ブラジル国内の政治経済問題が波乱含みで推移しているにも関わらず、6月のサンパウロ平均株価指数(Ibovespa)の収益率は0.61%を記録、今年上半期の収益率は6.15%を記録している。
6月の確定金利付きファンド(RFファンド)の収益率は、0.85%とインフレ指数の広範囲消費者物価指数(IPCA-15)の0.99%を下回っているが、下半期のインフレ指数は下落傾向が予想されるために、今後の確定金利付き投資ファンドの収益率はインフレ指数を上回ると予想されている。

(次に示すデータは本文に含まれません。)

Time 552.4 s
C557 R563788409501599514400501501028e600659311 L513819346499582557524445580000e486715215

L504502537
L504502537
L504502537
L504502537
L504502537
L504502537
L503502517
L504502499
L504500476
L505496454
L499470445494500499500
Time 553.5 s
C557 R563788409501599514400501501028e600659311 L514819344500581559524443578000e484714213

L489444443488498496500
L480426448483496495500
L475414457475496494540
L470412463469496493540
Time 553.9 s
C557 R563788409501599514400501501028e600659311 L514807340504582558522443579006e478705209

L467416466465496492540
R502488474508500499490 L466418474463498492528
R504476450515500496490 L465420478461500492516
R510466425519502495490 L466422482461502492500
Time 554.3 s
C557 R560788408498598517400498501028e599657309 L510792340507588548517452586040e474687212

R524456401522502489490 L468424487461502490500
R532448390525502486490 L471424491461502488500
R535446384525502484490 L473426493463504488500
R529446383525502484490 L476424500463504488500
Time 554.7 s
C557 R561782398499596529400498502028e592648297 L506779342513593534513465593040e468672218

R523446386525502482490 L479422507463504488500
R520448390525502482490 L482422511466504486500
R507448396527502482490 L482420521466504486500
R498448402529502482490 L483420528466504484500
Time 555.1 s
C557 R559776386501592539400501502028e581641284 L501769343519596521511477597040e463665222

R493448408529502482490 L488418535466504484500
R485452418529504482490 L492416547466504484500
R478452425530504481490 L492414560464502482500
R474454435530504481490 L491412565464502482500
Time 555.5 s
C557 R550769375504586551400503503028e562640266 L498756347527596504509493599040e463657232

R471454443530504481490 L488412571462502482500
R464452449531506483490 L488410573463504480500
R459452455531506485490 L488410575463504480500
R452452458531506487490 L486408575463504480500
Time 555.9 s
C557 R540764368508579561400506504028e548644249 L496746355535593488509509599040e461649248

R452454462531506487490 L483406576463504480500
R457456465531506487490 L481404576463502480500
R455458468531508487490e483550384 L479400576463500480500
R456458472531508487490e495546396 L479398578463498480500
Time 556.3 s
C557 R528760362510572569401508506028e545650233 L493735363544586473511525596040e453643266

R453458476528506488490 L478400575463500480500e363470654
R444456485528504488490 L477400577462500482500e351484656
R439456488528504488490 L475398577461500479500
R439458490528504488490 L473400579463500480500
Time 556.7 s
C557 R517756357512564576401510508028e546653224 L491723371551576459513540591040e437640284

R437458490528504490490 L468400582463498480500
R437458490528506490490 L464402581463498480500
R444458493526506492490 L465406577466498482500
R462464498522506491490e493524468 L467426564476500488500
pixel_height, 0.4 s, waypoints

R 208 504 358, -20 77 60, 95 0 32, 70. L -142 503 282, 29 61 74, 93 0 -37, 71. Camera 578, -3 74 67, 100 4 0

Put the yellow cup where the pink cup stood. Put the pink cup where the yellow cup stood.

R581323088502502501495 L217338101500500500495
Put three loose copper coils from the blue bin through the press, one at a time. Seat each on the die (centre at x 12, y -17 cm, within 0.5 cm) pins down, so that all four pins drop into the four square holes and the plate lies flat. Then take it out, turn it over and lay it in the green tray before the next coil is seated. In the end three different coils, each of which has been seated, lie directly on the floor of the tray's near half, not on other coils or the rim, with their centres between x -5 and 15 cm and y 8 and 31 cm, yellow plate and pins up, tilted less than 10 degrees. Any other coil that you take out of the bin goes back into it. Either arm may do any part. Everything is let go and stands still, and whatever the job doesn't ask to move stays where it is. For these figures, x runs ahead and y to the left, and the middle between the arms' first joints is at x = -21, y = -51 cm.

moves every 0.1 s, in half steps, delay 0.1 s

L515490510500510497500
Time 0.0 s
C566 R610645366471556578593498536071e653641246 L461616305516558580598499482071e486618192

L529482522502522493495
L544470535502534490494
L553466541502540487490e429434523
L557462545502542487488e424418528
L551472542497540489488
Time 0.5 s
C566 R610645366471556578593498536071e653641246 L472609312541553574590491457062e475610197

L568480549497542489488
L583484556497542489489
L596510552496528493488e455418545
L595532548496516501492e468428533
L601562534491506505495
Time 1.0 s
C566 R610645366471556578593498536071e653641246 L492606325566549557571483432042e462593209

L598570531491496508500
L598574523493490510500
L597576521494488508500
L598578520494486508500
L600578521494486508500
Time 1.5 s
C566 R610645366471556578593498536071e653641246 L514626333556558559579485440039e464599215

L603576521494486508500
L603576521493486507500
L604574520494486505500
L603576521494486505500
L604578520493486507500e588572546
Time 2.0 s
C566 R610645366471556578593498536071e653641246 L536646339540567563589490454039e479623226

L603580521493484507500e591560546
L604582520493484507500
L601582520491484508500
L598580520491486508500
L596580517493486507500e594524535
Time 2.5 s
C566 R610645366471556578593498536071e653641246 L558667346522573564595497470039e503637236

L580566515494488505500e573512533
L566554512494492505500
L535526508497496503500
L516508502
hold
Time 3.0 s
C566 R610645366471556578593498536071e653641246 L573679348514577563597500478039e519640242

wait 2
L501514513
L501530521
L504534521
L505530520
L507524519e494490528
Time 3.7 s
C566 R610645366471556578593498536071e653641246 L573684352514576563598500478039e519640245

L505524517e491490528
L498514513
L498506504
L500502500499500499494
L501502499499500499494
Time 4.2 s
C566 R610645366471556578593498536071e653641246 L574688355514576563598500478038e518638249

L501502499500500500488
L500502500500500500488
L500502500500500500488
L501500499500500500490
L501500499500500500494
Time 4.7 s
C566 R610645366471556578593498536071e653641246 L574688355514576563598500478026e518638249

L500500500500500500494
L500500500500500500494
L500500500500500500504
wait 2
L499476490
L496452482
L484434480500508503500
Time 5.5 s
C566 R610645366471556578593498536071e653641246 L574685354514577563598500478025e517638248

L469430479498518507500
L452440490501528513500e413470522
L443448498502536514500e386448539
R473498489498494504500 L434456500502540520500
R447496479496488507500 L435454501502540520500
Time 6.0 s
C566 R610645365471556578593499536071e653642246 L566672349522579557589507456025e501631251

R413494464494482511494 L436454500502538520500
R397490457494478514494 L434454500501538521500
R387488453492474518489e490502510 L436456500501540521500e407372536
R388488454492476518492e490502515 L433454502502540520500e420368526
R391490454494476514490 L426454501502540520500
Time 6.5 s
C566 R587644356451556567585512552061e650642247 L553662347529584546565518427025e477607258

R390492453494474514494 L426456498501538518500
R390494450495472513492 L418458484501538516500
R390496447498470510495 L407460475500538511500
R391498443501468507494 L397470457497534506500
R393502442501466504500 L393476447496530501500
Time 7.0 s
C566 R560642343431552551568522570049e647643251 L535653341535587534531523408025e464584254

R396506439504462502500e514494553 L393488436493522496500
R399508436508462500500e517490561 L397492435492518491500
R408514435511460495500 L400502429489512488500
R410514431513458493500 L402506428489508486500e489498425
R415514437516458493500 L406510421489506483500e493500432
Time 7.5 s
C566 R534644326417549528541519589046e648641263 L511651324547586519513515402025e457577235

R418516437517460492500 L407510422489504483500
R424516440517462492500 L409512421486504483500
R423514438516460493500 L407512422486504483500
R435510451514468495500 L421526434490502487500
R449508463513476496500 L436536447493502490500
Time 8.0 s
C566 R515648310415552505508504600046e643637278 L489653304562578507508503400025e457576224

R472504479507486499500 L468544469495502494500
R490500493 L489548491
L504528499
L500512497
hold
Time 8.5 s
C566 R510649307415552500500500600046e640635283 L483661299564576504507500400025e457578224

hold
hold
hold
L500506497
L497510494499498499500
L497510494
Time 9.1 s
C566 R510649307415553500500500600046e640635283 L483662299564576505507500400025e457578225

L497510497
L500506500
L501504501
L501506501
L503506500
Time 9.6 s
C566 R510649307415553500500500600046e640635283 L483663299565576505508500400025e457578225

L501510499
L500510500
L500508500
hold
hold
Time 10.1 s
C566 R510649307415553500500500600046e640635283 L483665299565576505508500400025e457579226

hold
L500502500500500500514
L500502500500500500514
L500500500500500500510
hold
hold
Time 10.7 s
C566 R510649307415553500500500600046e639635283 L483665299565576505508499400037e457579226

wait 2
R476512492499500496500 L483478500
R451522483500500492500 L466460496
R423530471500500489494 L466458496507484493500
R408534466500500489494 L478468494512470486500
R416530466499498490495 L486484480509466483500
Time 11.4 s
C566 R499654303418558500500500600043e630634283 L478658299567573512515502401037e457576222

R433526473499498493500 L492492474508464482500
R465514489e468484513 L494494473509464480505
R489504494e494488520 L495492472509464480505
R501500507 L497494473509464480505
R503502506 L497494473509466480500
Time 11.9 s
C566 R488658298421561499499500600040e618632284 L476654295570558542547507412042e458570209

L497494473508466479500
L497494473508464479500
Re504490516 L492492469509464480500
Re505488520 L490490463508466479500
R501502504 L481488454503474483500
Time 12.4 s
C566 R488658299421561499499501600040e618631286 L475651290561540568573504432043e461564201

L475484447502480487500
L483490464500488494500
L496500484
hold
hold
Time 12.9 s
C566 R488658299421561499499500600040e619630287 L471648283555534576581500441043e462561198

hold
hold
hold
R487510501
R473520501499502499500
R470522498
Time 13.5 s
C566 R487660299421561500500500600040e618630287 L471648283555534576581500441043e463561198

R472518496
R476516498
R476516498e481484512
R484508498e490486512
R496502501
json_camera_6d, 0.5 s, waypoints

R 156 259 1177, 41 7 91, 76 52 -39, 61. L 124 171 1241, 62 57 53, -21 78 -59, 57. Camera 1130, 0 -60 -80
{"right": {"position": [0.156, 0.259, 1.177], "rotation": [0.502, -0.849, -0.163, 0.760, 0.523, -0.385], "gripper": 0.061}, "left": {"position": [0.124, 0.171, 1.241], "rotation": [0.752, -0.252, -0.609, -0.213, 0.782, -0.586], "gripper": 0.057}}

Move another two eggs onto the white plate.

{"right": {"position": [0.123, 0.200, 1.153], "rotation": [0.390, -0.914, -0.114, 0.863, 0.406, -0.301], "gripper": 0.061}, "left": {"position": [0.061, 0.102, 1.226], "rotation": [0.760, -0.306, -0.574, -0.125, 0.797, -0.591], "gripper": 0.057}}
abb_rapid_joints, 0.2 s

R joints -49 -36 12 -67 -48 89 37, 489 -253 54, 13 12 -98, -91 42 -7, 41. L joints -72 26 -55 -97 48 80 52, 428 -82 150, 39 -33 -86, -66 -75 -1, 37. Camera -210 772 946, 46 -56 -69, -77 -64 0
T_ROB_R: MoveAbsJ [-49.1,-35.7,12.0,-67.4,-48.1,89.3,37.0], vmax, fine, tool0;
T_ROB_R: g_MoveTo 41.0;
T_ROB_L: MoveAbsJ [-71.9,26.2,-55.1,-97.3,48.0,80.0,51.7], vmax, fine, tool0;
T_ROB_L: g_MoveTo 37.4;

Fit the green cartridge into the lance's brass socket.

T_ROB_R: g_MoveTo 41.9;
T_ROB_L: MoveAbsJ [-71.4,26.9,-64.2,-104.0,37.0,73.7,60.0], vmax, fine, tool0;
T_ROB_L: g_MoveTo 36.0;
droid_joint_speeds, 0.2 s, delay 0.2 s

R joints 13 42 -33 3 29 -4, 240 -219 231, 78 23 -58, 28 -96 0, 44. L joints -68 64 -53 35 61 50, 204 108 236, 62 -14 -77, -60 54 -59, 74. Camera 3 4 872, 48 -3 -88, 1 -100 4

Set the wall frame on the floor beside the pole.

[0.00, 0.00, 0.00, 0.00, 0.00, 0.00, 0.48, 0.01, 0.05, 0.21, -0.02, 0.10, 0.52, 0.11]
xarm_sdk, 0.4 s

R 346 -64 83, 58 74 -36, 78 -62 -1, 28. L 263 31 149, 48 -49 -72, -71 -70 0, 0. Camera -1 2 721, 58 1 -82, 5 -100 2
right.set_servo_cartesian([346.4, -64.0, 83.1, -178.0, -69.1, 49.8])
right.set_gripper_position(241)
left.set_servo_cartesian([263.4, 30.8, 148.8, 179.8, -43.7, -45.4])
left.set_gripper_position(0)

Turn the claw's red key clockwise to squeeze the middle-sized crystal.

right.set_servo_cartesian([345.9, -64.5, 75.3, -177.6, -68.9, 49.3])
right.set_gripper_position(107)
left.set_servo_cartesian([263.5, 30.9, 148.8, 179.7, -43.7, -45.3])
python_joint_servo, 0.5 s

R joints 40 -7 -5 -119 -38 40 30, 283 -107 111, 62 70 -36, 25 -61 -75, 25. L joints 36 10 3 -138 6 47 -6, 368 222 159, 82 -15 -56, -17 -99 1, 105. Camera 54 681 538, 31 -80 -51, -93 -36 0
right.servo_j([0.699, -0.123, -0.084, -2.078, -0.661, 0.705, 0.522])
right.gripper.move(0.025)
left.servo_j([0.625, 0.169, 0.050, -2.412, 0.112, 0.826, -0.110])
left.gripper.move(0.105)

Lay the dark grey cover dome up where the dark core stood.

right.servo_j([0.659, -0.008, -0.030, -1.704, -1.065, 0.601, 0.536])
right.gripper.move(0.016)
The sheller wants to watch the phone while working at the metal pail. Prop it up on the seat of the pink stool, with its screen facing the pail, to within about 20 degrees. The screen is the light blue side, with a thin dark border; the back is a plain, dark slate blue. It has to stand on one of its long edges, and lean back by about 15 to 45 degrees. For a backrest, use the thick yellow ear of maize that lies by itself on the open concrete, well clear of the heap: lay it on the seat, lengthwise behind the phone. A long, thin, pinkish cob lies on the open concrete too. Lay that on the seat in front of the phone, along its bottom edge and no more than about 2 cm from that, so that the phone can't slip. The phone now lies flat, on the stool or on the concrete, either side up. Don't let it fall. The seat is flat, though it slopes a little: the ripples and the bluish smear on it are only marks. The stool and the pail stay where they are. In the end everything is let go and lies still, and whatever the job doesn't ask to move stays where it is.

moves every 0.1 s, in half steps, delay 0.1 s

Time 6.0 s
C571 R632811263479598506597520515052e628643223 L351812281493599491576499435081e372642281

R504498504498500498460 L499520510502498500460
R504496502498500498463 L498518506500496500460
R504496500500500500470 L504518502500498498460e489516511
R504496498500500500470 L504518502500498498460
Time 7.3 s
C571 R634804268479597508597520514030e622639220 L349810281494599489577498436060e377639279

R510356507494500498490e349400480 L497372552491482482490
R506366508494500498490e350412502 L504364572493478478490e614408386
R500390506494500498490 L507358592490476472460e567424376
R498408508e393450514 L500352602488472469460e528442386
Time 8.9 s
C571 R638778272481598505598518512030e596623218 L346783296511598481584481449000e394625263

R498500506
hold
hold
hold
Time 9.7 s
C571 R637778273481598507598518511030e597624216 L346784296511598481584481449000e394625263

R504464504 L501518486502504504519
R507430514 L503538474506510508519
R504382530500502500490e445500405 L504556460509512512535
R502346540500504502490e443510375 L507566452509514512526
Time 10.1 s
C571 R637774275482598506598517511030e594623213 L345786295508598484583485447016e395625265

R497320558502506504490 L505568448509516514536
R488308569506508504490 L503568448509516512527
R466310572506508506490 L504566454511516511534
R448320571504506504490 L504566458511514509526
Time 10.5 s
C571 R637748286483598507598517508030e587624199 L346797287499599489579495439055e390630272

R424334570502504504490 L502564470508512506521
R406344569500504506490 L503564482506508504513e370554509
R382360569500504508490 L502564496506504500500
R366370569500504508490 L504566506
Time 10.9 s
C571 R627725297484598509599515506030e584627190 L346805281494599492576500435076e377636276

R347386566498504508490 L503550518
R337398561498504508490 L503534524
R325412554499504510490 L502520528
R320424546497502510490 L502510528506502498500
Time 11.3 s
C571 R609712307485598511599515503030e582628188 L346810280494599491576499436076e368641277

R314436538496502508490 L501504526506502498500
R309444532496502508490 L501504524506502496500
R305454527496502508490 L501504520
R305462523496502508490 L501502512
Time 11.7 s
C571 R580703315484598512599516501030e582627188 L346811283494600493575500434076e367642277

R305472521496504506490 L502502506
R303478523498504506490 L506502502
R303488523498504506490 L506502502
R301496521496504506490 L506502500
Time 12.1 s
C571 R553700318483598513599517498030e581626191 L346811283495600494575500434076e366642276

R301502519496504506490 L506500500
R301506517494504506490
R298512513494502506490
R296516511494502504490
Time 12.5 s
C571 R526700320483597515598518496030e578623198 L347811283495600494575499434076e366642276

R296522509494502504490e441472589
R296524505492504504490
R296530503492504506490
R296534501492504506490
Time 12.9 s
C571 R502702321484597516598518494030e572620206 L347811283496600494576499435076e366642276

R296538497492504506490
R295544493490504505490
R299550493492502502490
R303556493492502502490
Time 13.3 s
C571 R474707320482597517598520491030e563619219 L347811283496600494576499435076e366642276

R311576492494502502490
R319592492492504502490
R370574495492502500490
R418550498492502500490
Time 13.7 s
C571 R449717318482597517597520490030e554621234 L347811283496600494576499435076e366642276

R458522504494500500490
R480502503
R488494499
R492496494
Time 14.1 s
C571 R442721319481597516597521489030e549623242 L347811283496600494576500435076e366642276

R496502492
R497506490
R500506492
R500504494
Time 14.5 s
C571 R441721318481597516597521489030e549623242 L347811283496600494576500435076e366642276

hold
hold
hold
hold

今年上半期の投資収益率の比較ではドル投資が17.10%でトップ、続いて金が15.38%、サンパウロ平均株価指数(Ibovespa)は6.15%、確定金利付きファンド(RFファンド)は5.19%、大口の銀行間預金ファンド(DI)は4.69%、ポウパンサ預金は4.63%であった。
今年上半期の投資収益率比較でインフレ指数の総合市場物価指数(IGP-M)4.33%を下回ったのは小口の銀行間預金ファンド(DI)の3.75%、10万レアル以上の銀行定期預金証(CDBs)の収益率2.51%で最低となっている。(2015年7月1日付けエスタード紙)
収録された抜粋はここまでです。